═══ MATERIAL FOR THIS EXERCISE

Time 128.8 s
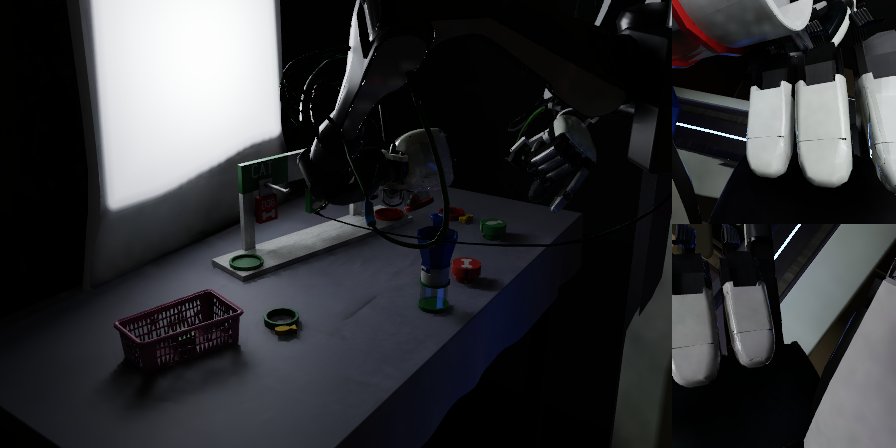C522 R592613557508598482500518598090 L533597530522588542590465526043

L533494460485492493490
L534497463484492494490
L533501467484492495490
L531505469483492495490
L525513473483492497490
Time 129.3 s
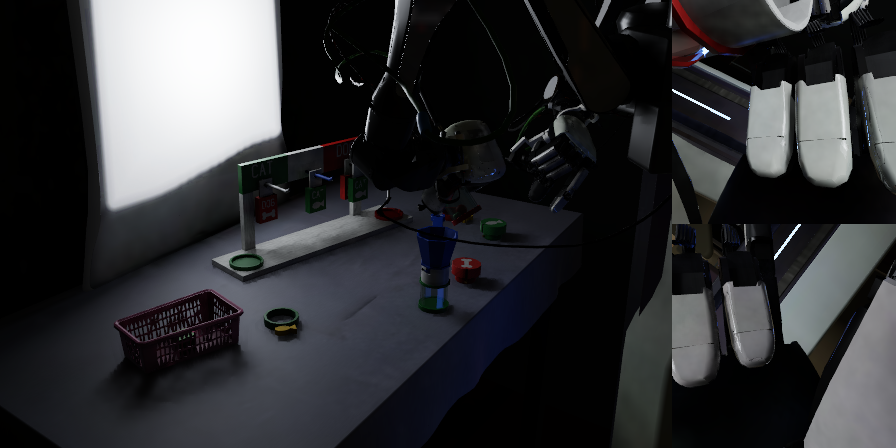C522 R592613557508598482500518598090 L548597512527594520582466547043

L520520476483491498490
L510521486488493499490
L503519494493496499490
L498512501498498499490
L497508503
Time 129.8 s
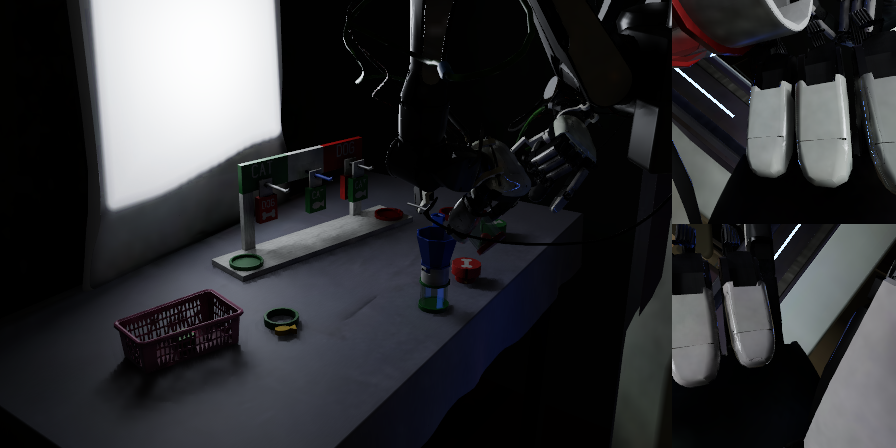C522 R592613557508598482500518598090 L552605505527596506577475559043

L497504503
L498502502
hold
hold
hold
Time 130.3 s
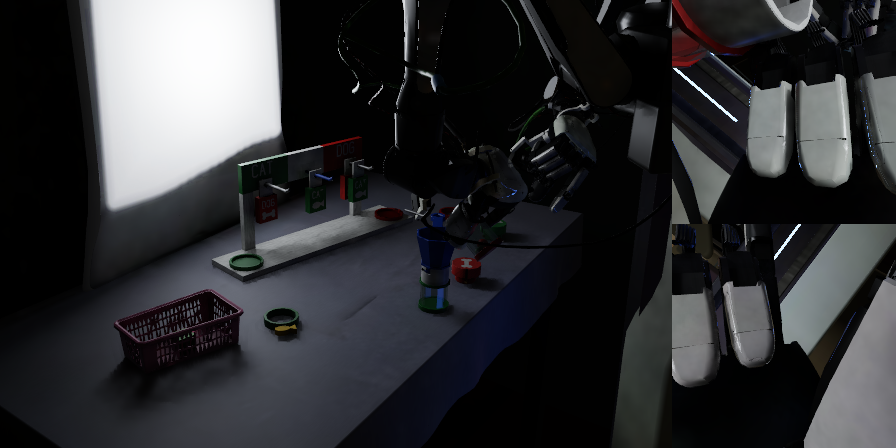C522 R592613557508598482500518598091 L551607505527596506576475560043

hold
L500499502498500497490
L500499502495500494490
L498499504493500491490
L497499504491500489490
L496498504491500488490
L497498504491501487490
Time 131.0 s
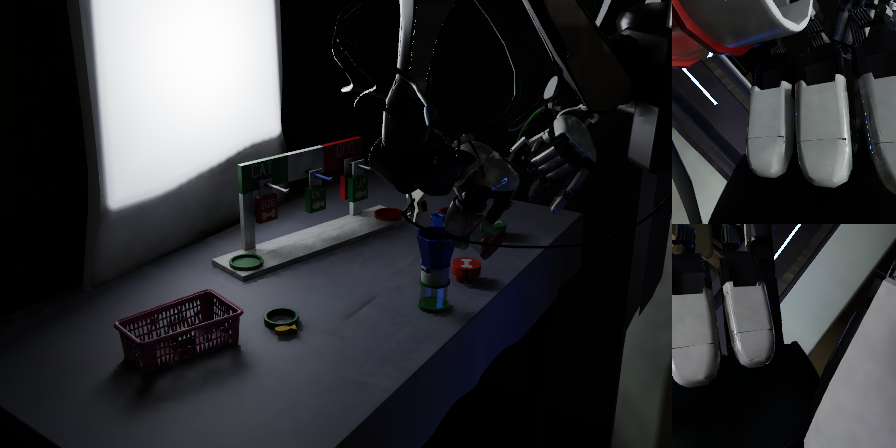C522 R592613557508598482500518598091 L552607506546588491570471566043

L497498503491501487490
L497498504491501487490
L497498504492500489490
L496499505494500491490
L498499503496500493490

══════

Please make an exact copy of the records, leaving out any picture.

Time 128.8 s
C522 R592613557508598482500518598090 L533597530522588542590465526043

L533494460485492493490
L534497463484492494490
L533501467484492495490
L531505469483492495490
L525513473483492497490
Time 129.3 s
C522 R592613557508598482500518598090 L548597512527594520582466547043

L520520476483491498490
L510521486488493499490
L503519494493496499490
L498512501498498499490
L497508503
Time 129.8 s
C522 R592613557508598482500518598090 L552605505527596506577475559043

L497504503
L498502502
hold
hold
hold
Time 130.3 s
C522 R592613557508598482500518598091 L551607505527596506576475560043

hold
L500499502498500497490
L500499502495500494490
L498499504493500491490
L497499504491500489490
L496498504491500488490
L497498504491501487490
Time 131.0 s
C522 R592613557508598482500518598091 L552607506546588491570471566043

L497498503491501487490
L497498504491501487490
L497498504492500489490
L496499505494500491490
L498499503496500493490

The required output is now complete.